Soldiers forced men to rape their daughters in front of others. Mothers were forced to have sex with their sons; sisters, with their brothers. The war made women widows and children orphans. Left to fend for themselves, young girls became vulnerable to sex trafficking and rape. Where there were once stable families, there are now young single moms raising children alone.


Some of them, like Hannah Farr, a 27-year-old student at Cuttington University in Bong County, are raising children who are the result of rape. "He's 7," Farr says of her son, adding as an afterthought, "It was during the war."

How do you recover from war and the destruction that it creates?

"When we advocated for peace," says Lindorah Howard-Diawara, national network coordinator of Women in Peacebuilding (WIPNET) of the West Africa Network for Peacebuilding, "we just wanted the guns to be silenced. We thought that we'd go back to a normal life. That wasn't the case."


Instead, she says, rape increased. It became a part of the national DNA, an irony in a country that in 2005 elected the first woman president on the continent. And that is the dichotomy here. Everywhere you go, it seems that the people of Liberia, men especially, have been sensitized to the issue of rape. (Tokpa is the notable exception to what I encountered.)

Have the Lessons Been Learned?

As with just about every war-torn country, when the government could not help its citizenry, the NGOs swept in to fill the void, educating, counseling, mediating. And listening to young men like my dinner companion in Nimba, I can't help thinking that sometimes, they're just parroting lessons that they've learned from the NGOs.


Everywhere, there are billboards reminding Liberians that rape is a crime, that women are to be respected. Community radio stations, Liberia's most prominent form of media, broadcast public information campaigns against rape.

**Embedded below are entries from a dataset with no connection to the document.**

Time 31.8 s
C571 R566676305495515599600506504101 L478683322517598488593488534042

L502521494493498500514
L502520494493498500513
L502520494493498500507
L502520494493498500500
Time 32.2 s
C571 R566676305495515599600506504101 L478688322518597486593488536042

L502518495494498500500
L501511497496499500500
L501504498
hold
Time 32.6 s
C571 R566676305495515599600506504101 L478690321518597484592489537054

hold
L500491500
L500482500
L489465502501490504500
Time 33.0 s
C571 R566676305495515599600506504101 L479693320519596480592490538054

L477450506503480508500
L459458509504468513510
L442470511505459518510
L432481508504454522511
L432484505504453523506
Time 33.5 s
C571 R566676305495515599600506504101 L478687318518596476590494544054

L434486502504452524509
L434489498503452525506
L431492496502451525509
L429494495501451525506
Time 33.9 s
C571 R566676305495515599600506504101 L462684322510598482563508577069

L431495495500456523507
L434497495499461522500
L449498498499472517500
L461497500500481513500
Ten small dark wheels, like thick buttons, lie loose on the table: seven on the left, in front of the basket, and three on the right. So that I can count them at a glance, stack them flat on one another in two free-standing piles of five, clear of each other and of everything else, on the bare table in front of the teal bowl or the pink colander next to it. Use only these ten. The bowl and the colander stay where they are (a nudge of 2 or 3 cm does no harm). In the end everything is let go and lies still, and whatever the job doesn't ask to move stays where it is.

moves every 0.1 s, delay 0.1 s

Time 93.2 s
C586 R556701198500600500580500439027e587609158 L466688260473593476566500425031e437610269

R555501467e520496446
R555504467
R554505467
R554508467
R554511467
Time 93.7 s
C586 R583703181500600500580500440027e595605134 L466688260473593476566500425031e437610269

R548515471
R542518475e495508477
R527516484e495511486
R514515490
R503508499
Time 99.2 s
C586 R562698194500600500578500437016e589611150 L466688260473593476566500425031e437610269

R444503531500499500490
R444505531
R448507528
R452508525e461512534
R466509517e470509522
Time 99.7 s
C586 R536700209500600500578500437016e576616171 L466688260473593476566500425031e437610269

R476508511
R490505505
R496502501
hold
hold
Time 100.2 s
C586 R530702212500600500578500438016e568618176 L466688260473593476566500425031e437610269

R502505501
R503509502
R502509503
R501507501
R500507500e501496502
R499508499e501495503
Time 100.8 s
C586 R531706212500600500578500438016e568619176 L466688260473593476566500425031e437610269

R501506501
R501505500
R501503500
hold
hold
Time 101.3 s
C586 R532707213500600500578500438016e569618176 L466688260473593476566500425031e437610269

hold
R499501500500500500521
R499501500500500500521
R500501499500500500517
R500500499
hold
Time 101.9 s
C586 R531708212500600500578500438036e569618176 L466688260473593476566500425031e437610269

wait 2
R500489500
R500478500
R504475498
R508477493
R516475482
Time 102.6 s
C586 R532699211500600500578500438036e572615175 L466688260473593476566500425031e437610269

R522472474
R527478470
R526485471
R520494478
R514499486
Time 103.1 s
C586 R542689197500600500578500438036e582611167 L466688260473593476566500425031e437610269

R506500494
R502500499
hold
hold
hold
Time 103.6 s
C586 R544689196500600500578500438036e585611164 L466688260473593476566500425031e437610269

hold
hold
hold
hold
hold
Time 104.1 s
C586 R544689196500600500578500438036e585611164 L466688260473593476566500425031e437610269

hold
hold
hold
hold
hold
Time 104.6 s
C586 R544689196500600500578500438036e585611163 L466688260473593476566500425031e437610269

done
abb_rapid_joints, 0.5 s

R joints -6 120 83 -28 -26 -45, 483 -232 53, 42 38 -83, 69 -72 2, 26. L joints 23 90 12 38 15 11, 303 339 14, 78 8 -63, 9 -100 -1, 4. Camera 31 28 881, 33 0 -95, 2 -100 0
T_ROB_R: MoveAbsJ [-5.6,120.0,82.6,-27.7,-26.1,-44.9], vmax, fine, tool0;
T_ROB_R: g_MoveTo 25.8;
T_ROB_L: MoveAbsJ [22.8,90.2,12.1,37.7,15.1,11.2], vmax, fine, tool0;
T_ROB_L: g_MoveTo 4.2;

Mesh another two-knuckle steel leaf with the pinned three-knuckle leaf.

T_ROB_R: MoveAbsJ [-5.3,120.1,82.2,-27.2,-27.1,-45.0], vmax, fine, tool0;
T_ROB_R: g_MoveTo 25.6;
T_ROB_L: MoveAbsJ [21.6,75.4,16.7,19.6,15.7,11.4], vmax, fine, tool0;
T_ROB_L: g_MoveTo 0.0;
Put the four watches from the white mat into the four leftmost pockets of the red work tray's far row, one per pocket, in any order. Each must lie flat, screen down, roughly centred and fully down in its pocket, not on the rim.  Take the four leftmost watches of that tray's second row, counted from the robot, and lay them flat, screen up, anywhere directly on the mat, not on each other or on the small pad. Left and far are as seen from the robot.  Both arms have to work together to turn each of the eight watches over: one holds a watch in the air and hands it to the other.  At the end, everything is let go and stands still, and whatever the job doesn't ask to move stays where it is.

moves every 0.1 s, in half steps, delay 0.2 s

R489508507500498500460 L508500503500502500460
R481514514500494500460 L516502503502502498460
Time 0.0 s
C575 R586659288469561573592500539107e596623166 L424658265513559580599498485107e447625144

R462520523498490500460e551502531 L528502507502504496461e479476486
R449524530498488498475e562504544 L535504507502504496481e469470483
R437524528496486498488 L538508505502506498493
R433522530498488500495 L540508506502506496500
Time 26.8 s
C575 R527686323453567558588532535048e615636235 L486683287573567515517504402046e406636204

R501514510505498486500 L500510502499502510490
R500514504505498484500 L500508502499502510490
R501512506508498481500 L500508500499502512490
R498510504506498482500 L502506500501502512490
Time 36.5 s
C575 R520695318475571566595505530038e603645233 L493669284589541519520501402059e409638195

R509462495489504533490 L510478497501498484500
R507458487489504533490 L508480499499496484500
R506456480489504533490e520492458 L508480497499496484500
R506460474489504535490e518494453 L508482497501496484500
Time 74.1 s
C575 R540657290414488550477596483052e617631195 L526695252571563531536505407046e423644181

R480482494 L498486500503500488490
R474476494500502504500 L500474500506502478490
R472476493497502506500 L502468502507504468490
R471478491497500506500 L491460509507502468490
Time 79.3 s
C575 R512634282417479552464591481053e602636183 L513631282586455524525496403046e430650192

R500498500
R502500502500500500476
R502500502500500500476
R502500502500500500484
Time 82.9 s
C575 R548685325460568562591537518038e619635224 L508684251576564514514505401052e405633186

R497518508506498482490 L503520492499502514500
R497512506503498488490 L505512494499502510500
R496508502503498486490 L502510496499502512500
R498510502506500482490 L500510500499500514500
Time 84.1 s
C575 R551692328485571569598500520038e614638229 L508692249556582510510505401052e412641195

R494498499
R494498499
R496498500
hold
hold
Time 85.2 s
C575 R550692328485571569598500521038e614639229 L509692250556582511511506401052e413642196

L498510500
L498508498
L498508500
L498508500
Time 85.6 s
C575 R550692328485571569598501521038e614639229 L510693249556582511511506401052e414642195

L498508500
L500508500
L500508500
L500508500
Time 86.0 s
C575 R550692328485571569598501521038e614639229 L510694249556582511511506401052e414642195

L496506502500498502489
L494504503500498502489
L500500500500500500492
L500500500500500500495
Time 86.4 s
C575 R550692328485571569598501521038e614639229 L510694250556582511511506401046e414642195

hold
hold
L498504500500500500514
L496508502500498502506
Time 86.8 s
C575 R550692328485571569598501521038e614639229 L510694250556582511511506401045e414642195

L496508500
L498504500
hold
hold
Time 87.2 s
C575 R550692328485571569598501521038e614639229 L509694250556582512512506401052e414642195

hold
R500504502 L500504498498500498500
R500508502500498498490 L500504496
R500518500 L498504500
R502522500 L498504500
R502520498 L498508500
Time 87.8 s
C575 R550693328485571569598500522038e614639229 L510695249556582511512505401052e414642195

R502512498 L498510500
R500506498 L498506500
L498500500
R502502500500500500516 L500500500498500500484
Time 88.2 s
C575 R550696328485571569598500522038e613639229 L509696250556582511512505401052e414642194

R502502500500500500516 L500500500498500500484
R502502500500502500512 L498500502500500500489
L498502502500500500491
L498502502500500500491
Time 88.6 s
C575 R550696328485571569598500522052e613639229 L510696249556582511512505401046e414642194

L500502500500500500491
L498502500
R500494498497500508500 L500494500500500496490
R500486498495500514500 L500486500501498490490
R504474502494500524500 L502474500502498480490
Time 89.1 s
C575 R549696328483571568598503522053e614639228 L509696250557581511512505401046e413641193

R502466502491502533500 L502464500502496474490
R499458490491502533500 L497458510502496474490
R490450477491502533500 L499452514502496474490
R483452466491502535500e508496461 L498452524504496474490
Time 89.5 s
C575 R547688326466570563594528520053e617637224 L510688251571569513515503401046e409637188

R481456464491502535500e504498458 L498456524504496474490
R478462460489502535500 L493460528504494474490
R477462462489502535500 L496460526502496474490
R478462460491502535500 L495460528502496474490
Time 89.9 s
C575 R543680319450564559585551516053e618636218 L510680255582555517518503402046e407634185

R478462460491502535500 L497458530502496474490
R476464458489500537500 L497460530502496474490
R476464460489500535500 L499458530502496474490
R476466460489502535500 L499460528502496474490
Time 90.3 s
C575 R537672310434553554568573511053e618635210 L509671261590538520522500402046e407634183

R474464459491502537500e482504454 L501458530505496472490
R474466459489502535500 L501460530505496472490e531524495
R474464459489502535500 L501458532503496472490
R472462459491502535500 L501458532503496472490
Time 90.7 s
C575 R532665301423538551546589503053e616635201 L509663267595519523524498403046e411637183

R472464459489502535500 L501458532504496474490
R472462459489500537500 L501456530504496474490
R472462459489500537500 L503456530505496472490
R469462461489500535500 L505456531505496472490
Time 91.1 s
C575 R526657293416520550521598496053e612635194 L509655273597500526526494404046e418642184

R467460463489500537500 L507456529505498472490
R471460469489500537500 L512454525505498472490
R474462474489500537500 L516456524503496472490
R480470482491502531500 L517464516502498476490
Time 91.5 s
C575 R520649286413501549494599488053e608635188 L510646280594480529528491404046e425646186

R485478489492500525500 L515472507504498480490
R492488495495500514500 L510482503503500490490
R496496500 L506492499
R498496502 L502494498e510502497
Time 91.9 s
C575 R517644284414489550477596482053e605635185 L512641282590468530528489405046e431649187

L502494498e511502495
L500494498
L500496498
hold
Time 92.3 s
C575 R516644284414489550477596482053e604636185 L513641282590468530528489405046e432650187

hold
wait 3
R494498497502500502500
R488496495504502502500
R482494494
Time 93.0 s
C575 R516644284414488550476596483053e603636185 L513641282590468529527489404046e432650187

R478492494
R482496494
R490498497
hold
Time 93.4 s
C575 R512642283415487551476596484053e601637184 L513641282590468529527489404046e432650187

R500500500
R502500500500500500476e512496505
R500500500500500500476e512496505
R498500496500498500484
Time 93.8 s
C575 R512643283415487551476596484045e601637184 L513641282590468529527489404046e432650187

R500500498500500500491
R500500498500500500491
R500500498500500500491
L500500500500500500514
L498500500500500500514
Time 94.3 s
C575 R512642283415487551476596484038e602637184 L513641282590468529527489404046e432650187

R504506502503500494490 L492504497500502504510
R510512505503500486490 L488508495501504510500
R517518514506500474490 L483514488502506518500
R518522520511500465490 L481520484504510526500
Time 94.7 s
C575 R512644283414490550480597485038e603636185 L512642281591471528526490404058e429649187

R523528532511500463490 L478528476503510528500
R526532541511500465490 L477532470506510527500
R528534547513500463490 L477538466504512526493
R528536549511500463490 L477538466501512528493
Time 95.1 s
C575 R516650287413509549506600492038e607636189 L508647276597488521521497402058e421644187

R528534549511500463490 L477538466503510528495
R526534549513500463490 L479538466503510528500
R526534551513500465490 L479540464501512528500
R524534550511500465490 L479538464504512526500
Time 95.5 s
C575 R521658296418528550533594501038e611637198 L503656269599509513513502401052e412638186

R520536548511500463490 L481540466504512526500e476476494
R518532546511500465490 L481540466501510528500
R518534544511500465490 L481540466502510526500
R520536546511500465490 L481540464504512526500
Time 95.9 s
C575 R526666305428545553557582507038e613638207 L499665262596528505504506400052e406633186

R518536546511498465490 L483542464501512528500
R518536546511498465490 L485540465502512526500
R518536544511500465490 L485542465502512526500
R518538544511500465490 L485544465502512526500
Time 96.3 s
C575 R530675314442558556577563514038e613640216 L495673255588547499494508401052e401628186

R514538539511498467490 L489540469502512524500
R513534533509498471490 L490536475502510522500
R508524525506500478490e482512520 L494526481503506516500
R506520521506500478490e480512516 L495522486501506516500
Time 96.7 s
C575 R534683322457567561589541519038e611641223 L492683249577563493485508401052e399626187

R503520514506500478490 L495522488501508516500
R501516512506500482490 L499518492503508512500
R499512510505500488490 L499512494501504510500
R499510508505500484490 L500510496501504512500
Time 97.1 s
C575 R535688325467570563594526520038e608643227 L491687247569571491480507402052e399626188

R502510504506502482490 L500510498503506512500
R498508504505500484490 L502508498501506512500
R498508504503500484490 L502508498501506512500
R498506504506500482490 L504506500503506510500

And it is indeed now considered a serious crime here; those charged with the crime are no longer granted bail. The definition of rape has been expanded to include penetration by any means. Gang rape now brings with it a life sentence upon conviction. But the problem persists.


"We're torn with, what else can we do, given the fact that we're committed to the promotion and respect of human rights," President Sirleaf says. For example, the fact that someone who's been charged with rape cannot get bail is being challenged by legal scholars. Given that, she says, "How do we go after the aggressor without violating their rights?"

The solution, as Sirleaf sees it: Increase education; reduce poverty. Get the girls into the schools and out of the streets. Educate the society that girls are to be treasured. Prosecute the offenders.


"If a lady feels she has gotten some justice," says Howard-Diwara, the peace activist, "it can help her heal mentally."